Heart Rate Monitor Using Microcontroller

Heart Rate Monitor Using AT89S51

     This article is about simple heart rate monitor using 8951 microcontroller. The device sense the heart rate from fingertip using IR reflection method and displays it on a three digit seven segment display in beats per minute. The circuit has an accuracy of four beats per minute and it is very easy to use. In medical terms, the technique used here for sensing heart rate is called photoplethysmography.


Photoplethysmography

       Photoplethysmography is a process of optically estimating the volumetric measurement of an organ. Pulse oximetry, cardiovascular monitoring, respiration detection, heart rate monitoring etc are few common application of photoplethysmography. Let us have look at the application of photoplethysmography in the  heart rate monitor in the fingertip. When the heart expands (diastole) the volume of blood inside the fingertip increases and when the heart contracts (systole) volume of blood inside the finger tip decreases. The resultant pulsing of blood volume inside the finger tip is directly proportional to the heart  contracts and if you could somehow count the number of pulse in one minute, that's the heart rate in beats per minute (bpm). For this an IR Rx/Tx pair is placed in close contact to the fingertip. When the heart beats, the volume of blood cells under  the sensor increases and this reflects more IR waves to sensor and when there is no when there is no beat the intensity of the reflected beam decreases. The pulsating reflection is converted to a suitable current or voltage pulse by the sensor. The sensor output is processed by suitable electronic circuits to obtain a visible indication (digital display or graph).

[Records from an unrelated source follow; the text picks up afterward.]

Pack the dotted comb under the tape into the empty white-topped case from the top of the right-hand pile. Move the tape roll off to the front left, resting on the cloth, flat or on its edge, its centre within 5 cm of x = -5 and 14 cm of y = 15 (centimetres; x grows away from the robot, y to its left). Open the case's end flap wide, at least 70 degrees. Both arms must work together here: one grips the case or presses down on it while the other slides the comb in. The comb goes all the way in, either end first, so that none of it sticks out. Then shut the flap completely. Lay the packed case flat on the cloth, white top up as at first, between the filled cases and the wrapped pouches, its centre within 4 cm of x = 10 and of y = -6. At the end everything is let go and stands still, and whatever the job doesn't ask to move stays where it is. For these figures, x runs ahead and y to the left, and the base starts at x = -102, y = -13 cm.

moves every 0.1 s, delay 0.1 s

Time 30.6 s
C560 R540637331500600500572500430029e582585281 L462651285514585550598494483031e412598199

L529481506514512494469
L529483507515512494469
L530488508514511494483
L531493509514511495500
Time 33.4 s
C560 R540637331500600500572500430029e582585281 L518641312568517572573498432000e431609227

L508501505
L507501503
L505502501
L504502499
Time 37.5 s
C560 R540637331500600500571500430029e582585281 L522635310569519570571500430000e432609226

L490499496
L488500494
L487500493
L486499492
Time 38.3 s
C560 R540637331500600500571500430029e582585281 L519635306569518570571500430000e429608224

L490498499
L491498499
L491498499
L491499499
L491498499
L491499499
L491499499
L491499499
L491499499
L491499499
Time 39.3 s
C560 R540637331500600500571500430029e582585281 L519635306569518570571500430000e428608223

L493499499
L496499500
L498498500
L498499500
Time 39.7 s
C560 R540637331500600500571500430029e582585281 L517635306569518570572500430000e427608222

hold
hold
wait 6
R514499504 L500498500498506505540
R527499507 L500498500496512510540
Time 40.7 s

Heart Rate Monitor Using 8051


Working of heart rate monitor

       LTH1550-01 photo interruptor forms the photoplethysmographic sensor here. LTH1550-01 is simply a IR diode - photo transistor pair in single package. The front side of IR diode and photo transistor are exposed and the remaining parts are well isolated. When the finger tip is placed over the sensor the volumetric pulsing of the blood volume inside the fingertip due to heart beat varies the intensity of the reflected beam and this variation in intensity is according to the heart beat.

       When more light falls on the photo transistor it conducts more, its collector current decreases so its collector voltage decreases. This variation in the collector voltage is will be proportional to the heart rate. Anyway this voltage variation is to feeble and additional signal conditioning stages are necessary to convert it into a microcontroller recognizable form.

       The next part of circuit consists of a two active low pass filter using op-amp LM324. The LM324 is quad op-amp that can be operated from a single rail supply. Resistor R23, R17 and capacitor C5 set the gain and cutoff frequency of the first filter. With the given component value, gain will be 101 and cutoff frequency will be 2.5Hz. The gain and cutoff frequency are determined using the following equations.

Voltage gain Av=1+(R17/R23)

Cutoff frequency Fc=1/(2π*R17*C15)

      The second low pass filter also have the same parameters. The two low pass filters from a very critical part of the circuit as any noise or false signal passing to the microcontroller stage will produce disastrous results. The output of the filter stage will be a voltage level fluctuating between 0 and 0.35 volts and this fluctuation is converted into a 0 to 5V swing using the comparator based on the third op-amp (IC1c). The reference voltage of the comparator is set to 0.3V. Whenever the output voltage of the filter stage goes above 0.3V, the output of the comparator goes to zero and whenever the output voltage of the filter stage goes below 0.3V, the output of the comparator goes to positive saturation. The result will be a neat pulse fluctuating between 0 and 5V at a rate equal to the heart rate. This pulse is fed to the microcontroller for counting.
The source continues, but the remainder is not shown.